A solution to the problem has been proposed and subsequently implemented by
\citet{baronPreventingAttacksUser2010} in 2010, making
\texttt{getComputedStyle()} and similar functions lie about the state of the
visited links and marking them as unvisited. Another solution has been
developed by \citet{jacksonProtectingBrowserState2006} in form of a browser
extension that enforces the same-origin policy for browser histories as well.
Although their approach limits access to a user's browsing history by third
parties, first parties are unencumbered by the same-origin policy. Their
browser extension does, however, thwart the attack carried out by
\citet{jancWebBrowserHistory2010} where the authors were able to check for up
to 30.000 links per second.
\citet{wondracekPracticalAttackDeanonymize2010} demonstrate the severity of
history stealing attacks (e.g. visited link differentiation) on user privacy by
probing for \glspl{URL} that encode user information such as group membership
in social networks. By constructing a set of group memberships for each user,
the results can uniquely identify a person. Furthermore, information that is
not yet attributed to a single user but to a group as a whole can be used to
more accurately identify members of said group.
Other ways of utilizing a web browser's cache to track users are tracking
whether a web site asset (e.g., an image or script) has already been cached by
the user agent or not. If it has been cached, the web site knows that is has been
visited before and if it has not been cached (the asset is downloaded from the
server), the user agent visits for the first time. Another way is to embed
identifiers in cached documents. An \gls{HTML} file can contain an identifier
which is stored in a \texttt{<div>} tag and is cached by the user agent. The
identifier can then be read from the cache on subsequent visits, even from third
party web sites.
\subsection{Cache Timing}
\label{subsec:cache timing}
Cache timing attacks \cite{feltenTimingAttacksWeb2000} are another form of
history stealing which enables an attacker to probe for already visited
\glspl{URL} by timing how long it takes a client to fetch a resource. Timing
attacks are most commonly used in cryptography to indirectly observe the
generation or usage of a cipher key by measuring cpu noises, frequencies, power
usage or other properties that allow conclusions to be drawn about the key. This
type of attack is referred to as a side-channel attack. Cache timing exploits
the fact that it takes time to load assets for a web site. It works by measuring
the time a client takes to access a specified resource. If the time is short,
the resource has most likely been served from the cache and has thus been
downloaded before, implying a visit to a web site which uses that resource. If
it takes longer than a cache hit would, on the other hand, the resource did not
exist before and has to be downloaded now, suggesting that no other web site
using that resource has been visited before. In practice an attack might look
like this (taken from \cite[p.~2]{feltenTimingAttacksWeb2000}):
\begin{enumerate}
\item Alice visits a web site from Bob called \texttt{bob.com}.

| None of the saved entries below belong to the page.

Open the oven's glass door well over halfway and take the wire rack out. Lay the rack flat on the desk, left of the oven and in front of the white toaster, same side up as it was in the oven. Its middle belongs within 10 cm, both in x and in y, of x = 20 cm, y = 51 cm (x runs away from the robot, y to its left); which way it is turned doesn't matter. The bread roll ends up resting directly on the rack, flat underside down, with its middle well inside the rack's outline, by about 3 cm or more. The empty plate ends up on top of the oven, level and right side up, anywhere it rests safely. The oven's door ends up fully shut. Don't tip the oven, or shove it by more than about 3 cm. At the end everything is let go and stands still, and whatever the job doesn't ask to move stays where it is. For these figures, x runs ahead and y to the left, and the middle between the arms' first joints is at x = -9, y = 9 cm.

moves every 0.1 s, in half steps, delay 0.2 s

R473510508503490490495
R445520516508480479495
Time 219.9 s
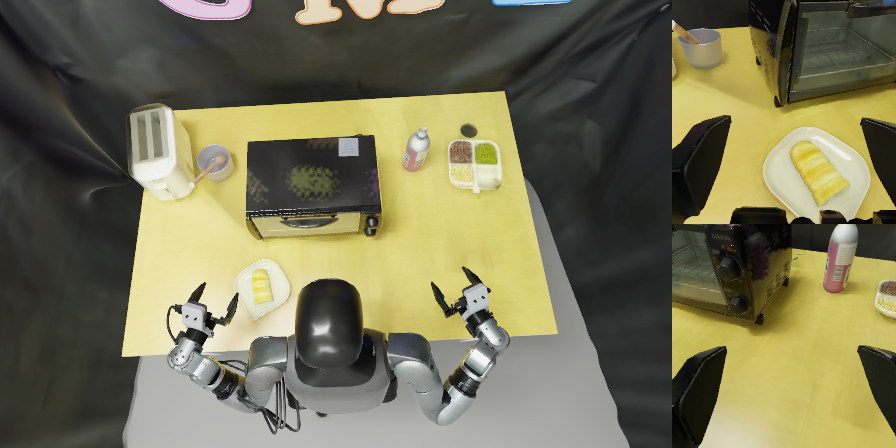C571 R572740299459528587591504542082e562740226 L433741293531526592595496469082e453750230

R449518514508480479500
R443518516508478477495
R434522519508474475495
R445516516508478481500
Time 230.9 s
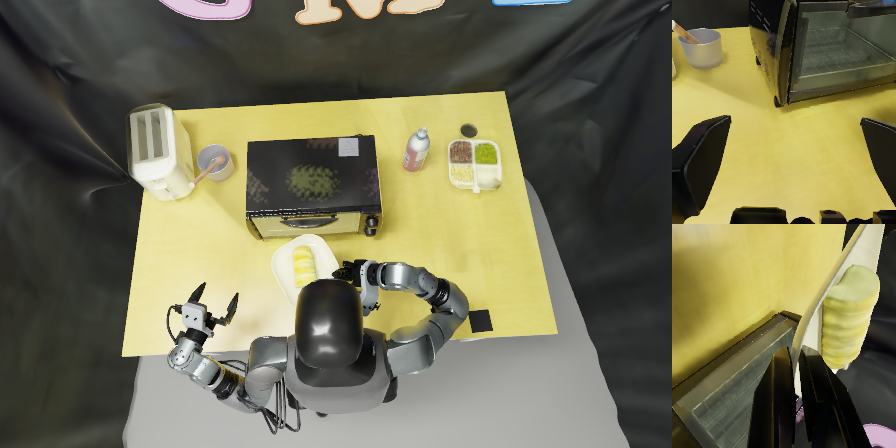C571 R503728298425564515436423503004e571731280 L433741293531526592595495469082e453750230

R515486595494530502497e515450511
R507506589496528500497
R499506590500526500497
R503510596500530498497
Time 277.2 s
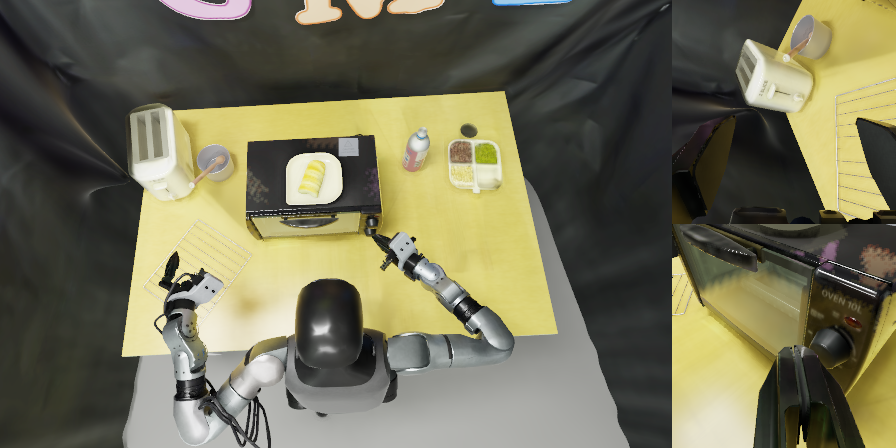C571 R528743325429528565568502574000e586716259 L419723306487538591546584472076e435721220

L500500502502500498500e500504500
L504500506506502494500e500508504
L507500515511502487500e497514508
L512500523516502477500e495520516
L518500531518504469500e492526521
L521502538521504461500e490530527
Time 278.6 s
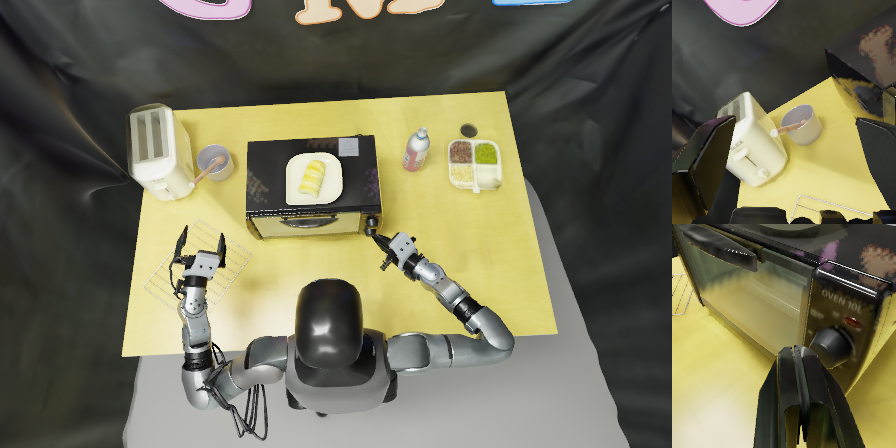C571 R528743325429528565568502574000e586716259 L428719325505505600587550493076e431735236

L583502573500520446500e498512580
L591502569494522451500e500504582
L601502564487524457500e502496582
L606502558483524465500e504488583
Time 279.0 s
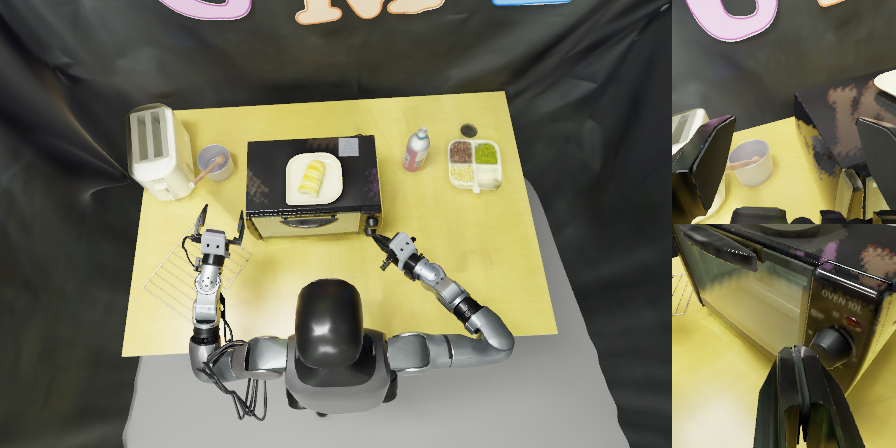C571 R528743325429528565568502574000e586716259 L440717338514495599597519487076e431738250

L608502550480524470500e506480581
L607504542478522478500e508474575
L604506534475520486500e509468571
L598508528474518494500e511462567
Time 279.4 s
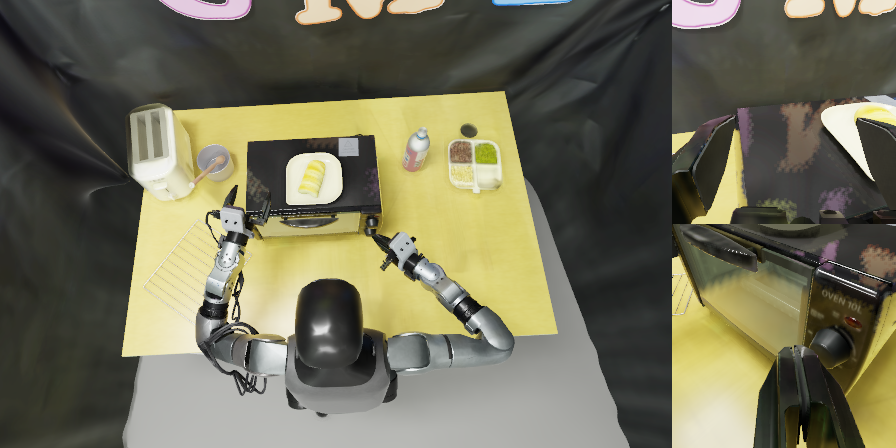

\item Bob wants to find out whether Alice visited Charlie's web site
\texttt{charlie.com} in the past.
\item Bob chooses a file from \texttt{charlie.com} which is regularly
downloaded by visitors to that site.
\item Bob implements a script or program that checks the time it takes
to load the file from \texttt{charlie.com} and embeds it in his
own site.
\item The program is loaded by Alice upon visiting and measures the time
needed to load the file from \texttt{charlie.com}.
\item If the measured time is below a certain threshold, the file has
probably been downloaded into the cache and Alice has therefore
visited \texttt{charlie.com} before.
\end{enumerate}
Bob can do this process for multiple resources and for every user that visits
his web site, collecting browser history information on all of them. Since
caches exist to boost performance and avoid unnecessary loading of content from
servers which has already been downloaded before, timing attacks are very hard
to circumvent because caches exist solely for that purpose. Countermeasures
either cause a massive slowdown when browsing the web due to the ubiquity of
caches, or imply a substantial change in user agent design.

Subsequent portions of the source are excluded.